In justifying charges, sponsors must be open and honest with their IRBs, says one compliance expert.

“At the heart of this debate is transparency,” says David Borasky, vice president for IRB compliance at WCG Clinical, who co-chaired the October SACHRP meeting at which the recommendations were developed. “Be transparent with the IRB about the need to charge, the costs to participants and telling the subjects about costs, research and the difference between medical care and clinical trials,” Borasky says. “Otherwise it’s hard to come up with specific guidelines.”

Because pay-to-play trials offer plenty of ethical pitfalls, they become a balancing act between the FDA, the IRB, the investigator and sponsor, and ultimately affect the patient, according to Borasky.

Some pay-to-play proposals he has seen clearly have been trying to circumvent the system. Submitting an investigational new drug (IND) application to the FDA should have been the first step. “The submitters of those studies generally have withdrawn their application at that point,” he says. “They are trying to avoid FDA entanglements.”

The IRB’s role is to question the motivation for charging in the first place, Borasky says, adding that he always defers to the FDA.

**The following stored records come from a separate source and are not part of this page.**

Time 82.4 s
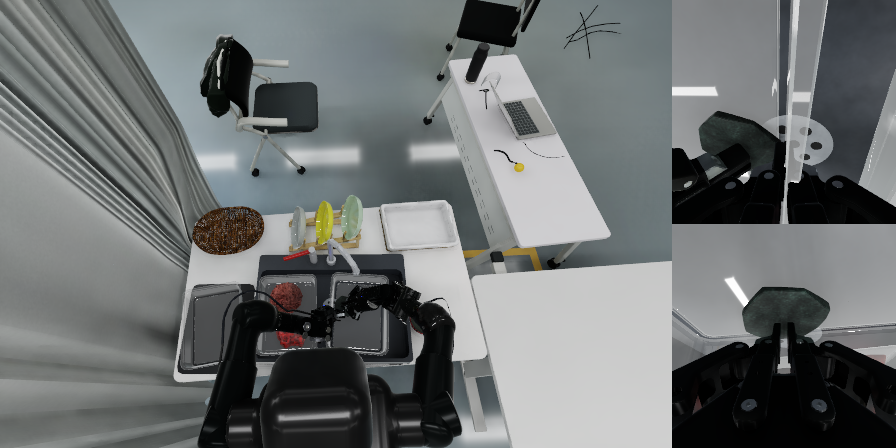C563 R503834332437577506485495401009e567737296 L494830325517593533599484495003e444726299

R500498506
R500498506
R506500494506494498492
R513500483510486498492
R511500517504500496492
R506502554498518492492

“When studies come in with this type of a framework, we look at them critically, look at the consent process and FDA regulations,” and call them out if they aren’t compliant.

Companies that aren’t forthcoming about why they haven’t gone through the appropriate FDA channels get special scrutiny, Borasky says.

“There is concern that these are not the most scientifically robust studies,” he says. “We ask if they have an IND with the FDA and is this documented appropriately as an investigational new drug study. If they hedge us or don’t engage with the FDA, then it’s a red flag.”

Another area of concern when dealing with pay-to-play trials is the patient’s inability to discern between clinical care from a doctor and that of scientific research. This therapeutic misconception could be worsened by bringing a cost factor into the study, Borasky says. Paying to participate in a clinical trial isn’t the same as paying for an approved treatment. More clinical trials fail than succeed, he points out.

There is also concern that pay-to-play trials will attract more affluent subjects who can afford the higher cost or give those subjects the wrong motivations to participate in the first place, causing them to base their expectations on monetary value.

At the other extreme, poor patients or those under undue influence, like prisoners, might be more susceptible to these types of trials.

“Historically, what IRBs have been worried about is exploitation,” says Borasky. There are concerns that clinical research studies are attractive to individuals with financial limitations because they may not have access to any other kind of healthcare.

“Research is not meant to exploit low economic status people, and this flips that on its head and asks ‘Should we worry if only people with lots of money can afford to pay extra to be able to get the treatment?’”

As far as cost goes, there is no hard and fast rule for sponsors on how much or how little to charge to cover the costs of a study, Borasky says.

“The IRBs are left to make a lot of decisions without concrete guidelines,” he says. “Researchers should be expected to make reasonable efforts to offset those concerns.”